Anonymous wrote:Anonymous wrote:Anonymous wrote:Anonymous wrote:No one cares
You do. We can keep doing this forever if you wish.
Actually, I don’t. One day, you won’t either. I’m
You keep replying. You care. Deeply.
Anonymous wrote:Anonymous wrote:Anonymous wrote:No one cares
You do. We can keep doing this forever if you wish.
Actually, I don’t. One day, you won’t either. I’m
Anonymous wrote:Anonymous wrote:No one cares
You do. We can keep doing this forever if you wish.
Anonymous wrote:Very cool to put this together, thanks OP. I find it interesting and a validation that my DS's club is relevant.
Anonymous wrote:No one cares
Anonymous wrote:Anonymous wrote:Anonymous wrote:Did you use a spread sheet with formulas or just pencil and paper to figure this out?
NP. Not sure what they did (assuming it would be a spread sheet), but it would be super easy with a spreadsheet and not difficult at all with pencil and paper.
Just looked on ECNL site and the math checks out. Lets use BRYC as an example: U13 0.00 + U14 0.08 + U15 0.33 + U16 1.11 + U17 0.36 + U19 1.00 = 2.88
Anonymous wrote:Anonymous wrote:OP how is this data relevant to ECNL? Does the league find any relevance on the stats? How does it relate to the ECNL mission, vision and goals?

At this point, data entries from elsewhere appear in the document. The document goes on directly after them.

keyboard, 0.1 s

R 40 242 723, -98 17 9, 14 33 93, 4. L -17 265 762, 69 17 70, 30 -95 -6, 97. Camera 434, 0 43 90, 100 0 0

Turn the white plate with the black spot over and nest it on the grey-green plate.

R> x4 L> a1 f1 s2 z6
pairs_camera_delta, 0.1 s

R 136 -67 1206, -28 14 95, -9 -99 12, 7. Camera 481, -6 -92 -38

Is ECNL all about winning, developing, college, profits or individual player success? Is ECNL evaluating clubs based on the data or anything else? You are not the head of a club member therefore let people who know tell true.

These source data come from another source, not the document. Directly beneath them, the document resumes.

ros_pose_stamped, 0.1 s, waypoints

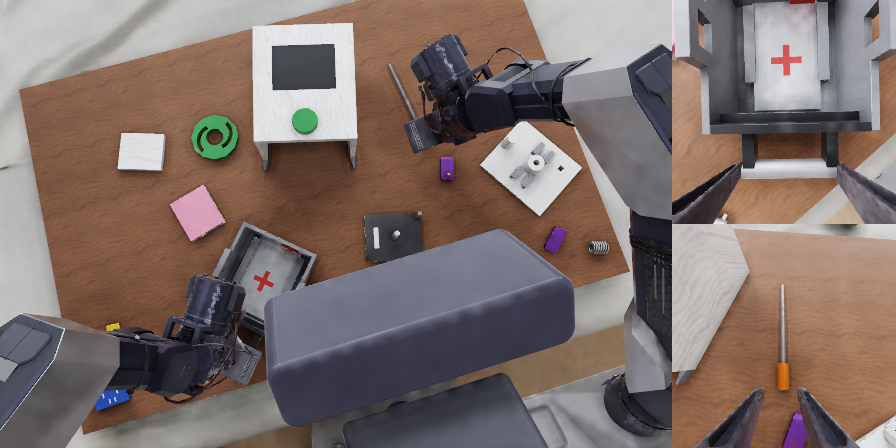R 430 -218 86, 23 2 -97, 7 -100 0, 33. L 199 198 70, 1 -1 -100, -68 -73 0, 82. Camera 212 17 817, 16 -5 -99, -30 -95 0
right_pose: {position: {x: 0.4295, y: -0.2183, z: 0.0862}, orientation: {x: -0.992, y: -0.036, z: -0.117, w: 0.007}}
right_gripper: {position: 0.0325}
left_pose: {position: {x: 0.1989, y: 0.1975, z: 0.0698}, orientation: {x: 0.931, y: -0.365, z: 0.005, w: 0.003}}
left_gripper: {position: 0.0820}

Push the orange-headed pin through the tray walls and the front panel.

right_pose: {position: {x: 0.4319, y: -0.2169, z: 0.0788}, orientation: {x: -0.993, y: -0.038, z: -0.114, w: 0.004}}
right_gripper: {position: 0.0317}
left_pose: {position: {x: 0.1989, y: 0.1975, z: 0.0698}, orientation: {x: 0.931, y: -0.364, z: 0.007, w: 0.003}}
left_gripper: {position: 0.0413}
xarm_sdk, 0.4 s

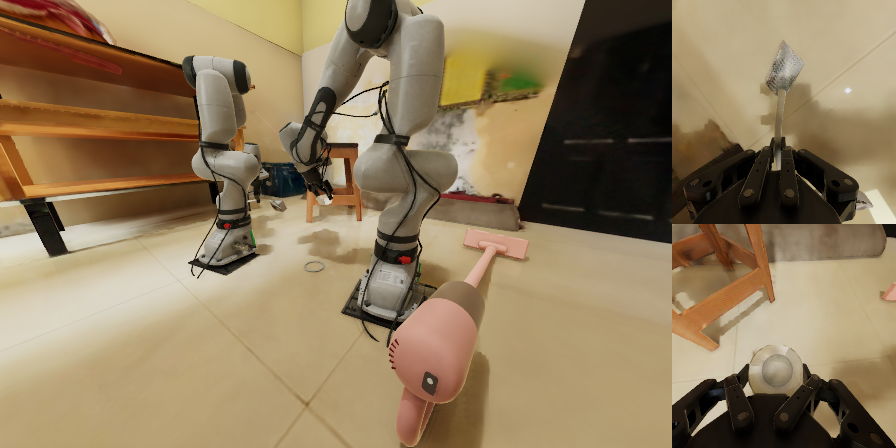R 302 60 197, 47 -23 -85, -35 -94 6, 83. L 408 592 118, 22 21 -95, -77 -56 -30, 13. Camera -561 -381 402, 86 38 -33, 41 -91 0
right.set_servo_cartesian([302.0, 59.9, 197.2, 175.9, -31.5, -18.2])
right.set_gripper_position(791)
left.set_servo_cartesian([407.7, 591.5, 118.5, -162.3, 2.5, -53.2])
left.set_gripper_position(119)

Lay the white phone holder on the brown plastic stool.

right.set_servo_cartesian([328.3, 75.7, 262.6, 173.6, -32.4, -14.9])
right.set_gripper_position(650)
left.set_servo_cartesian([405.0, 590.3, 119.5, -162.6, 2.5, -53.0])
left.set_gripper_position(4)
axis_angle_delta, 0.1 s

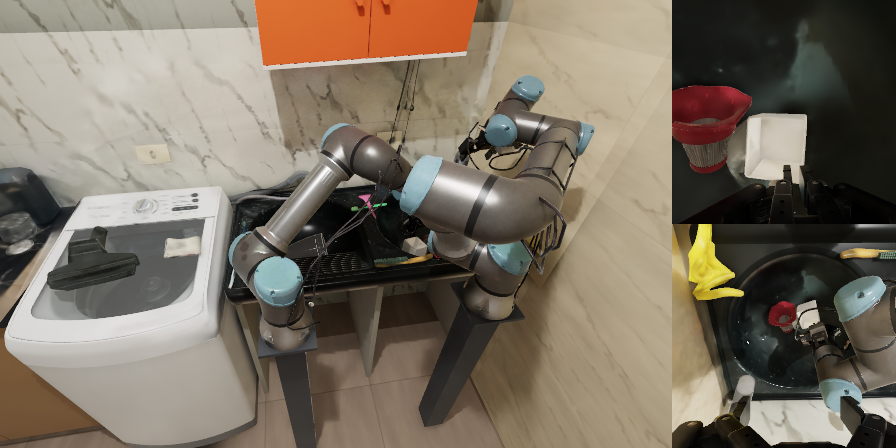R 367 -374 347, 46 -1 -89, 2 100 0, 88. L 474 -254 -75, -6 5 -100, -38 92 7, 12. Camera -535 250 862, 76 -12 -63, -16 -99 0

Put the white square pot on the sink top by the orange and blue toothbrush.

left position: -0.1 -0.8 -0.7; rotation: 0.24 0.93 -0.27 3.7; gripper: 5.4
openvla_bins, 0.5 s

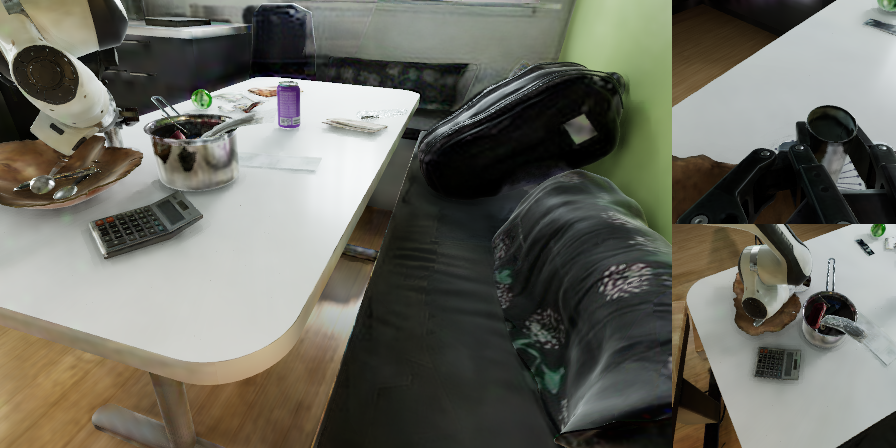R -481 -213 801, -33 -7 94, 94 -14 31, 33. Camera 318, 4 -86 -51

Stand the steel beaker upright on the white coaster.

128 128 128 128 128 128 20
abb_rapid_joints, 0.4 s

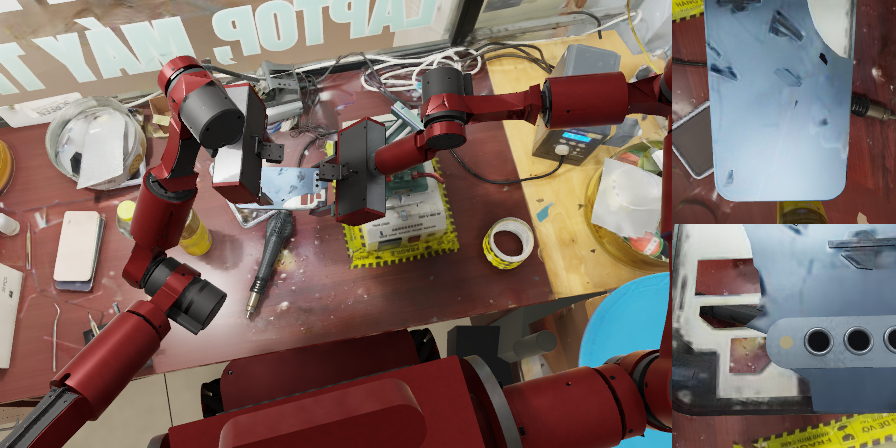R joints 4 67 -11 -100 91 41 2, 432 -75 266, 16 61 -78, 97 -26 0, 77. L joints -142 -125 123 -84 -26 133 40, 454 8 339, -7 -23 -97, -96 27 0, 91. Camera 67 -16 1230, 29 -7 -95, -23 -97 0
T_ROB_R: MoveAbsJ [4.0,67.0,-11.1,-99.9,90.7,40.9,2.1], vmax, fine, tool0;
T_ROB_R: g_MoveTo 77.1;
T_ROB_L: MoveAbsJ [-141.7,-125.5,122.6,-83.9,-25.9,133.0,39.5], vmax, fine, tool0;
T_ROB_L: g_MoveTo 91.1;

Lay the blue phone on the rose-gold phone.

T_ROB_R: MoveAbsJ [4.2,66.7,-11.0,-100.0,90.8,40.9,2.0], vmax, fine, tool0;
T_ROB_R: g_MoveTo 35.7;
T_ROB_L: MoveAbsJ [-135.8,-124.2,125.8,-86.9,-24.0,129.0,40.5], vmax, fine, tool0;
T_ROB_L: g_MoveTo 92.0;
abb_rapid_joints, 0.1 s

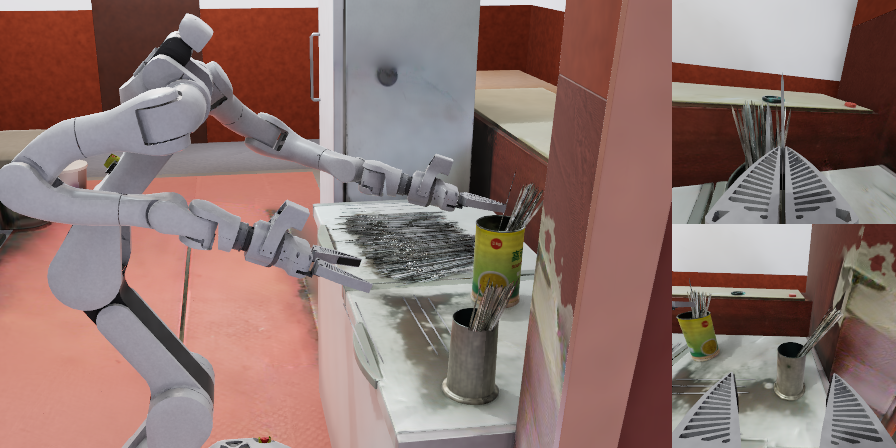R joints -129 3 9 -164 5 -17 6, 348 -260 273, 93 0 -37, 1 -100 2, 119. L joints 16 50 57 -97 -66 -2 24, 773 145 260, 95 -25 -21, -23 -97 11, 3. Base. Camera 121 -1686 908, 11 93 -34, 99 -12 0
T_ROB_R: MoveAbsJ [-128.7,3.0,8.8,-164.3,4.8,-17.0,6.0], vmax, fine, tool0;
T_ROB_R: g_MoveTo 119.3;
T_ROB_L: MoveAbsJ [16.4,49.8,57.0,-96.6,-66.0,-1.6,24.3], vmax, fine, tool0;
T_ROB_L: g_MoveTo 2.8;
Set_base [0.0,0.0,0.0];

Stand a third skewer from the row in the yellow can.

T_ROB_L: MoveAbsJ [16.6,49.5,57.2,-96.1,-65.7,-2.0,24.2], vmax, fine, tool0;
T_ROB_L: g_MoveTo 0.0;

It has little relevance. Point is to make another talking point on this message board. Its working.
Anonymous wrote:Anonymous wrote:Anonymous wrote:No one cares. It means zero to those who understand what it’s all about
Sounds like your team loses alot. Sure, it's about college recruiting in the end, but club performance affects that over time. Better clubs attract better coaching and better players. By practicing in that environment over time, player development improves. It matters.

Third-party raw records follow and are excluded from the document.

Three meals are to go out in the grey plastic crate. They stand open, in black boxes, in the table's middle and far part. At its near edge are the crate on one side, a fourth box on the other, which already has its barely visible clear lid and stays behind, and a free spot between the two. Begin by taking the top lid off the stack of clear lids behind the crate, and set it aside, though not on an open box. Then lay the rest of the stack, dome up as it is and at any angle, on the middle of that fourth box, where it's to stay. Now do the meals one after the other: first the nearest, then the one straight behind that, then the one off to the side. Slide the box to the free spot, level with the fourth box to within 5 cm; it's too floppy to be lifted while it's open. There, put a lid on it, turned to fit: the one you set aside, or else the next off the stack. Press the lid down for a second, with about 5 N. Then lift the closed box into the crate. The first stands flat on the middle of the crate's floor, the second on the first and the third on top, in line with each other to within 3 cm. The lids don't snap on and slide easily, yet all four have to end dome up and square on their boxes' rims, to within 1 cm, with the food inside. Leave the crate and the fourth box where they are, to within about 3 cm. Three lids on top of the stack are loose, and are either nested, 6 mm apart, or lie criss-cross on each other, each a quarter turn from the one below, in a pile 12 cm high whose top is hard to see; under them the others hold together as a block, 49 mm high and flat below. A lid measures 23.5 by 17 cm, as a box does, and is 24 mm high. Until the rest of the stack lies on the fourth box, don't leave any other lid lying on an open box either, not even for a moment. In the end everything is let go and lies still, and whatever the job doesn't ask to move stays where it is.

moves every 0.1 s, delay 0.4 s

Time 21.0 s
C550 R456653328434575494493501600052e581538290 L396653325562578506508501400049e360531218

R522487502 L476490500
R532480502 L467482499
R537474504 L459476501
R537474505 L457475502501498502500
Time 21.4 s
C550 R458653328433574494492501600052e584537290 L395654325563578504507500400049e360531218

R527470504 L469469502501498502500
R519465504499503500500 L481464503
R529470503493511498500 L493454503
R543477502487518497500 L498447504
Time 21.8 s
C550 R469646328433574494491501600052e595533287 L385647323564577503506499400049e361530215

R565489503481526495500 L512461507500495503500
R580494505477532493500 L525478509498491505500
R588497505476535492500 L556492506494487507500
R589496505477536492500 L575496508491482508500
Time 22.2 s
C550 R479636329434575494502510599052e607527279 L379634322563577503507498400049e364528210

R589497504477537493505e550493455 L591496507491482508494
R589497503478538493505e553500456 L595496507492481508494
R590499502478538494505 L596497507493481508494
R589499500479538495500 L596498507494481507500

No it is the opposite. The parents with bench warmers or kid barely hanging on are the ones who are always talking about the club’s 0 whatevers and how good they are, how good this or that player is on our team, how the team won the final but their kid was a non factor, etc. They are just a bunch of jock sniffers. The parents with players never talk about how the club is doing over all.
Here how it works. Big clubs have a big pool. They will have enough athleticism to beat 75% of the other clubs because of pool size. Every so often an age group gets lucky and has 5-6 top player vs 2-3 or a really dominant player in a key position. The coach and club have very little to do with it.
Also most posters here would not know a good coach from a bad coach. The way parents judge how good a coach is is if they select my kid for the top team the coach is great!.
Anonymous wrote:OP how is this data relevant to ECNL? Does the league find any relevance on the stats? How does it relate to the ECNL mission, vision and goals? Is ECNL all about winning, developing, college, profits or individual player success? Is ECNL evaluating clubs based on the data or anything else? You are not the head of a club member therefore let people who know tell true.
Anonymous wrote:Anonymous wrote:Anonymous wrote:No one cares. It means zero to those who understand what it’s all about
Sounds like your team loses alot. Sure, it's about college recruiting in the end, but club performance affects that over time. Better clubs attract better coaching and better players. By practicing in that environment over time, player development improves. It matters.
Exactly. College Coaches know which clubs are most successful from top to bottom and they tend to gravitate towards those clubs during recruiting cycles.